Constants for encoder configurations, backbone types, and output keys.

SpatialBackboneType

Bases: StrEnum

Backbones producing (B, C, H, W) spatial feature maps via timm features_only.

FlatBackboneType

Bases: StrEnum

Backbones producing (B, S, D) token sequences via timm forward_features.

DinoV2SigLIPBackboneType

Bases: StrEnum

DINOv2+SigLIP paired RGB vision backbone identifiers.

ImageTextModelType

Bases: StrEnum

Available image+text multimodal encoders.

AttentionImplementation

Bases: StrEnum

Attention implementation types.

PoolingMethod

Bases: StrEnum

Feature pooling methods for spatial and flat RGB encoders.

supports_spatial property

supports_spatial

Whether this pooling method works with spatial (B, C, H, W) feature maps.

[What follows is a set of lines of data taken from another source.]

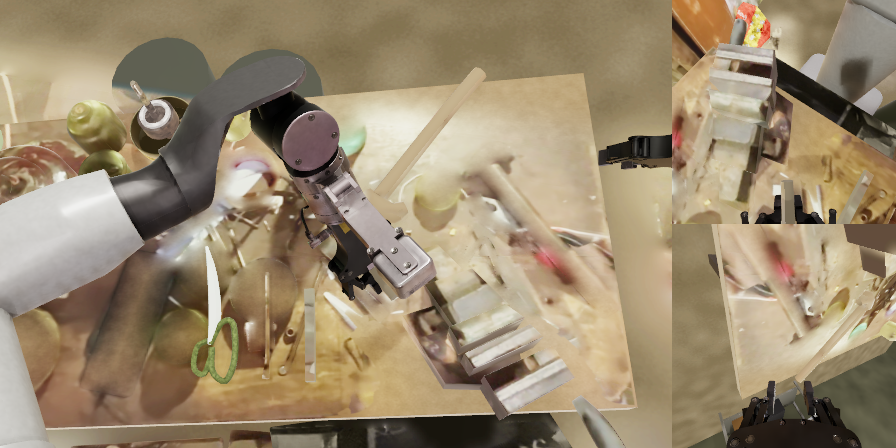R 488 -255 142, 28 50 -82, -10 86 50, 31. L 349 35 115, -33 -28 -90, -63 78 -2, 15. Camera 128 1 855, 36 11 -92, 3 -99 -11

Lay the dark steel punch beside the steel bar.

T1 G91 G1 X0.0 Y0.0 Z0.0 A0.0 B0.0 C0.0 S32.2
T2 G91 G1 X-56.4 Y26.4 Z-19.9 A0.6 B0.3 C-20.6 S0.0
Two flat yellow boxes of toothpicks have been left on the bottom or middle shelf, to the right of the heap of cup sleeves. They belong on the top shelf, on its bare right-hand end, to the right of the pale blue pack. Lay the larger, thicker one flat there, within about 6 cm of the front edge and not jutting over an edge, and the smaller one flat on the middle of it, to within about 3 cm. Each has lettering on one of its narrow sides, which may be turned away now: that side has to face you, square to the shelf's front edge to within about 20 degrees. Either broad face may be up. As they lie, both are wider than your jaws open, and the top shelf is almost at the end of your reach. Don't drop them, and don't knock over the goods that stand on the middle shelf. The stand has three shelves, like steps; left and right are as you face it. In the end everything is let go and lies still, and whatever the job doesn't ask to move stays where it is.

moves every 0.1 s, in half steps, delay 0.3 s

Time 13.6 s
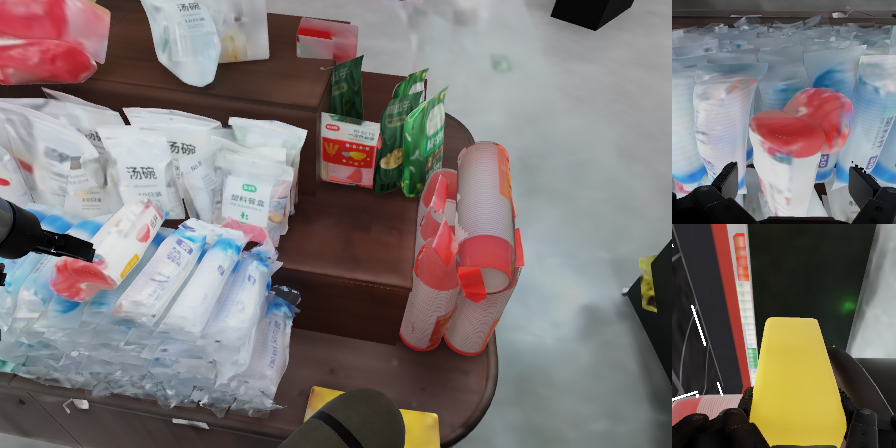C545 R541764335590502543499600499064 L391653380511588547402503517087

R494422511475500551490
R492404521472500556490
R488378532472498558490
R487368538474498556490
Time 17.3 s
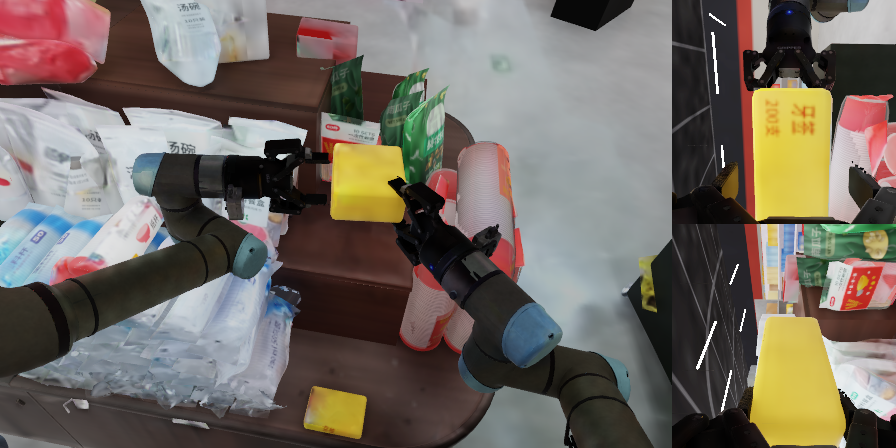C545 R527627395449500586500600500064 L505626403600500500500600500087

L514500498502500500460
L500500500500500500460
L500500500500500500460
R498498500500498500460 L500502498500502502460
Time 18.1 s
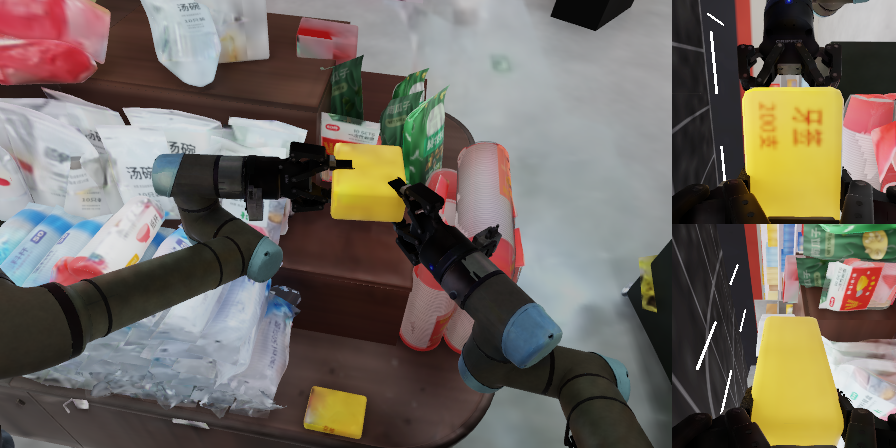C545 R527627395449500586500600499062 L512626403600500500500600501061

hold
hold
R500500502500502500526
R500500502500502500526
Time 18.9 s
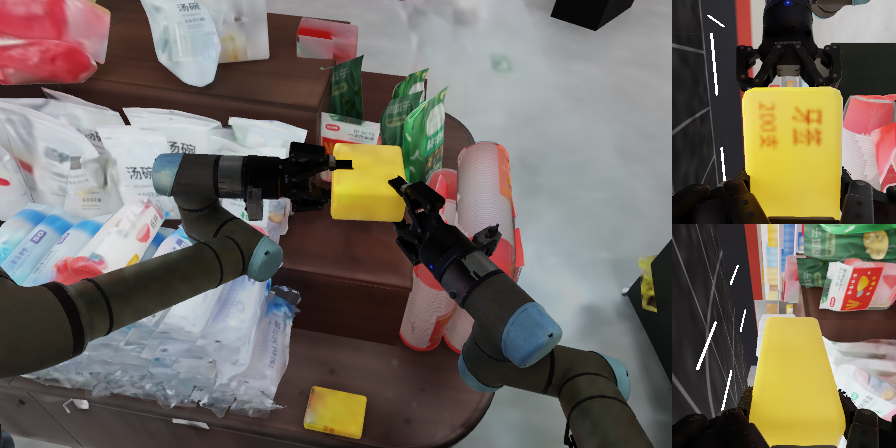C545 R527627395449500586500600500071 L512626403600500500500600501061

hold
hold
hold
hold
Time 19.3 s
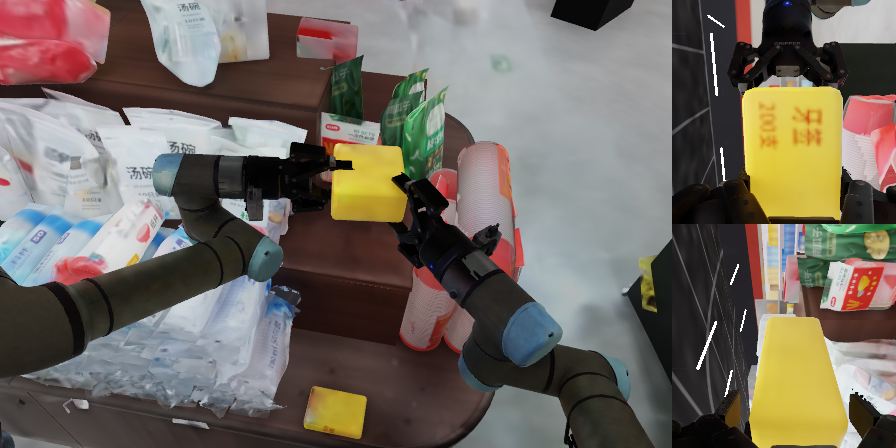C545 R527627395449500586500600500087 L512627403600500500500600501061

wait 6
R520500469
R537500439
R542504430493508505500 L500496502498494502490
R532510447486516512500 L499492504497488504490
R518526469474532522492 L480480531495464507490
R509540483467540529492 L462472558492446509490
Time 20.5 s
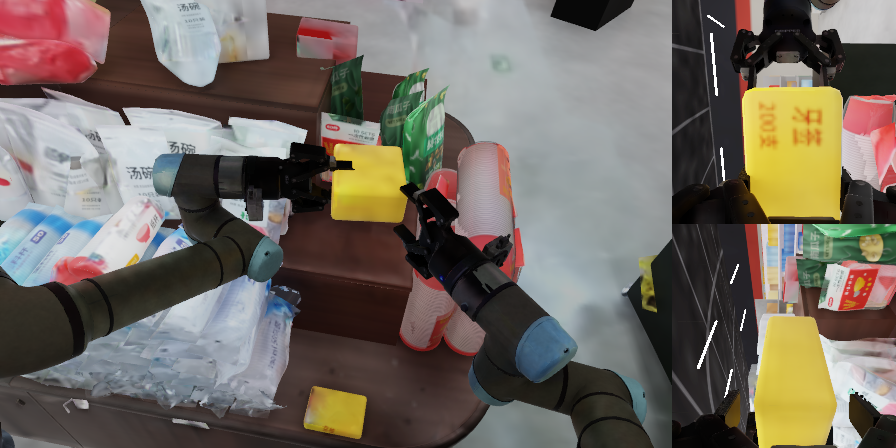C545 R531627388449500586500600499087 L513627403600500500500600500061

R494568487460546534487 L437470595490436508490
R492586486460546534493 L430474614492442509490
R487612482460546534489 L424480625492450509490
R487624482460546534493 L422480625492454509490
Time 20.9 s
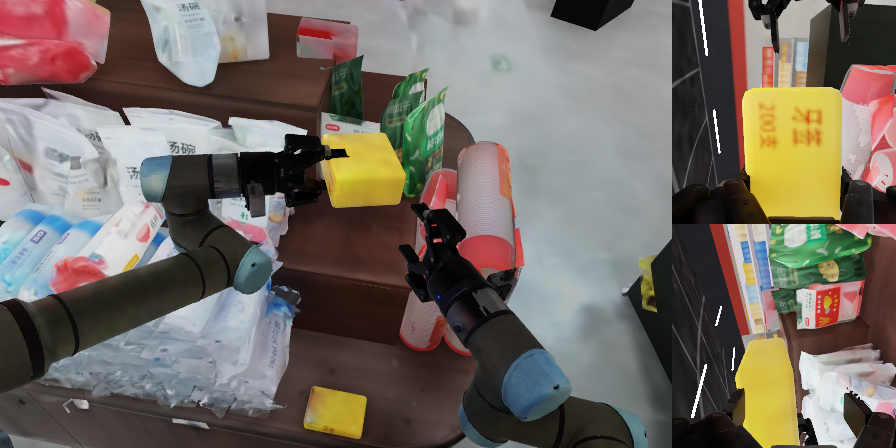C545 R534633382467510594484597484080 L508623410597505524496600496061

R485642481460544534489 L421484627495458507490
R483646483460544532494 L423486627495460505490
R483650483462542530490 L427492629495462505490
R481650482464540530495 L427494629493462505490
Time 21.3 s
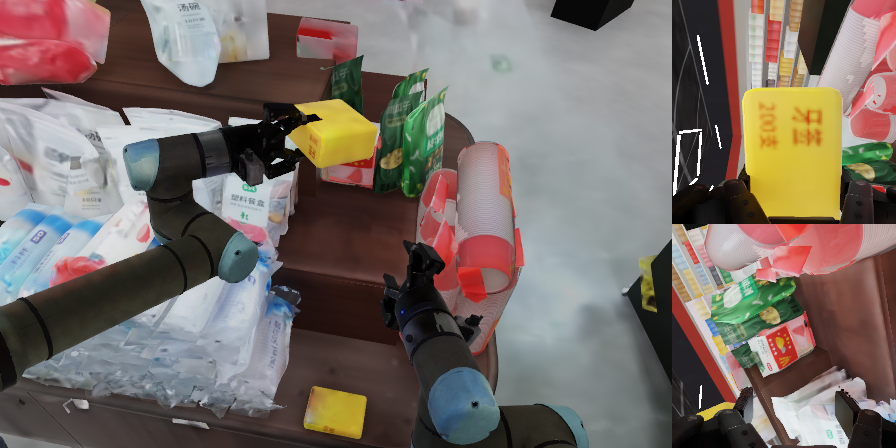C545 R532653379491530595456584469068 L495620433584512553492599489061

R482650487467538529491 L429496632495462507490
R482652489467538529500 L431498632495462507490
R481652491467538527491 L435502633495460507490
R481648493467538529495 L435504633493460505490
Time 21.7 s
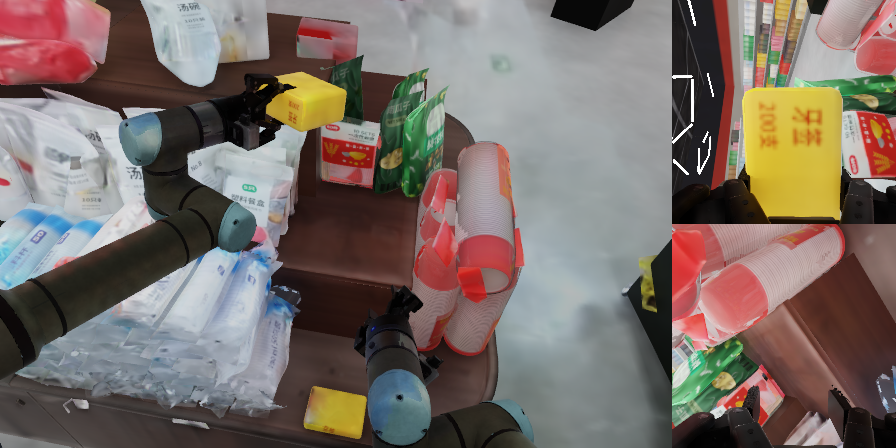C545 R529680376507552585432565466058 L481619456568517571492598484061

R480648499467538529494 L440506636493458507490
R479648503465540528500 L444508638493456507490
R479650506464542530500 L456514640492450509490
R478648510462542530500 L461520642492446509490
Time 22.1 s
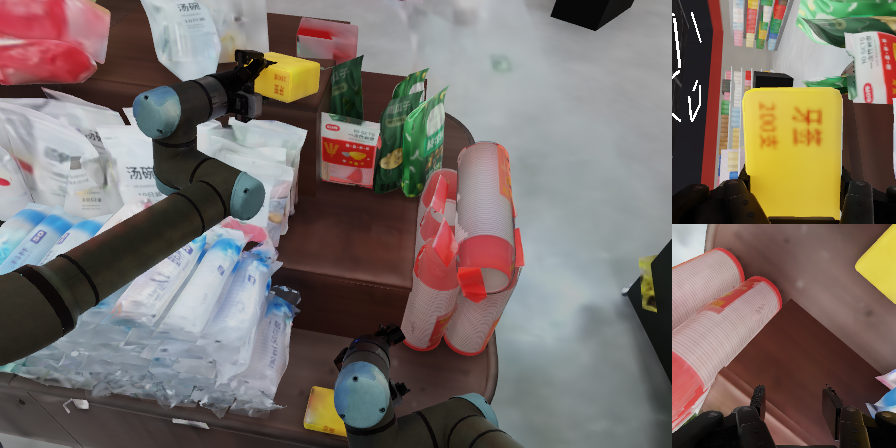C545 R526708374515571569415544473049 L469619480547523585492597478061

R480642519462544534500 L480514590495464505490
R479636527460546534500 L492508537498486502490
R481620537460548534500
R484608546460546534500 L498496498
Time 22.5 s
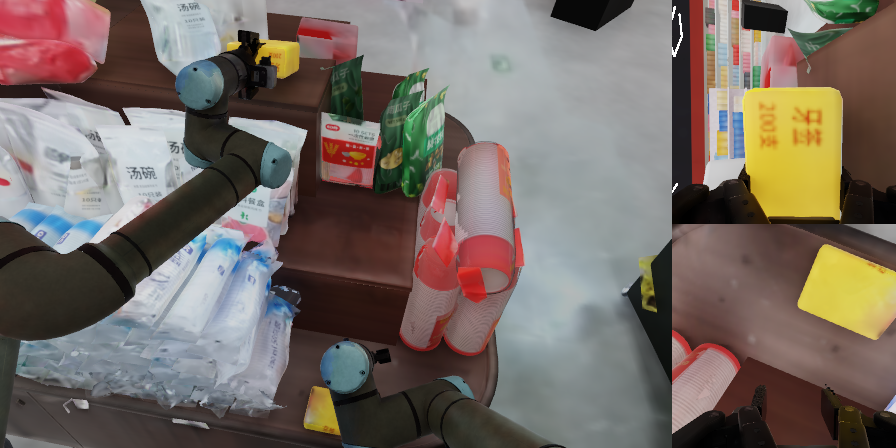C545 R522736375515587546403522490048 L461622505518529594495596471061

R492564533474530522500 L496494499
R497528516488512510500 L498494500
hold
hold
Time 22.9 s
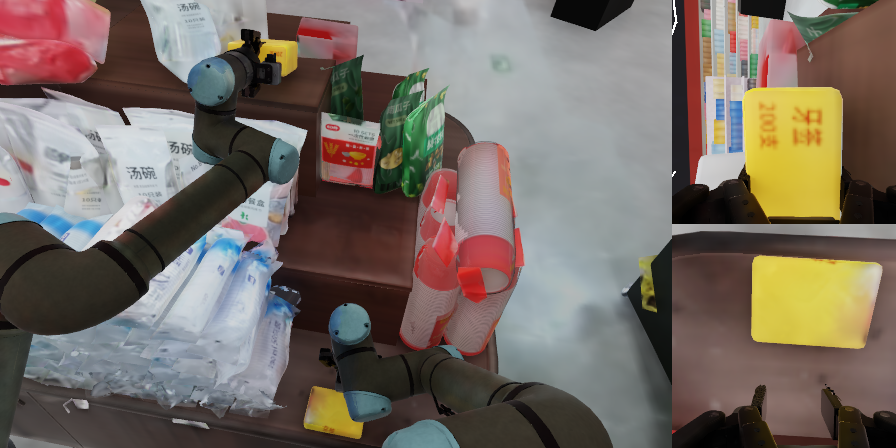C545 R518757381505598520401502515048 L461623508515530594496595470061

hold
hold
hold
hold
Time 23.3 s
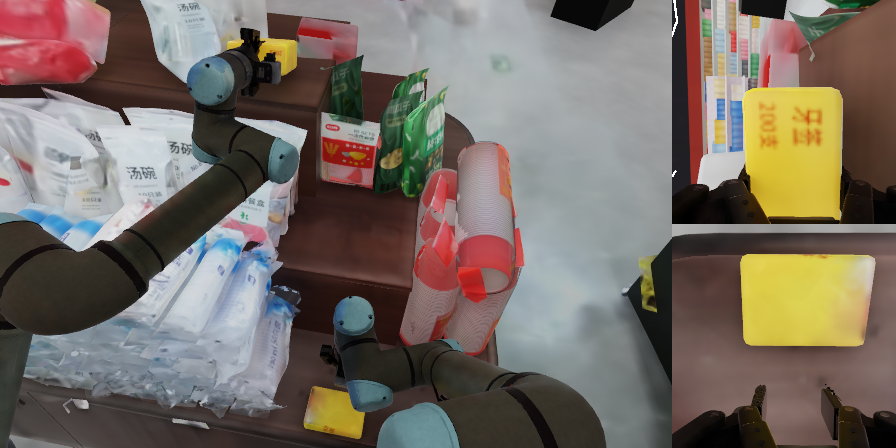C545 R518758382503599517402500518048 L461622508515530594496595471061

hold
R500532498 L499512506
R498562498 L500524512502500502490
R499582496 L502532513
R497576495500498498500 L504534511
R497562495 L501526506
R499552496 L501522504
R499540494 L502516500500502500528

supports_sequential property

supports_sequential

Whether this pooling method works with sequential (B, S, D) token sequences.

BatchNormHandling

Bases: StrEnum

How to handle BatchNorm layers in spatial RGB backbones.

BatchNorm is problematic for temporal data: when reshaping (B,T,C,H,W) to (B*T,C,H,W), batch statistics mix frames across time, leaking future information into each frame's representation. This causes train/test mismatch since the signal vanishes at inference.

LanguageEncoderType

Bases: StrEnum

Available language encoders.

EncoderOutputKeys

Bases: StrEnum

Types of encoder output keys to use for extracting an output feature from an encoder.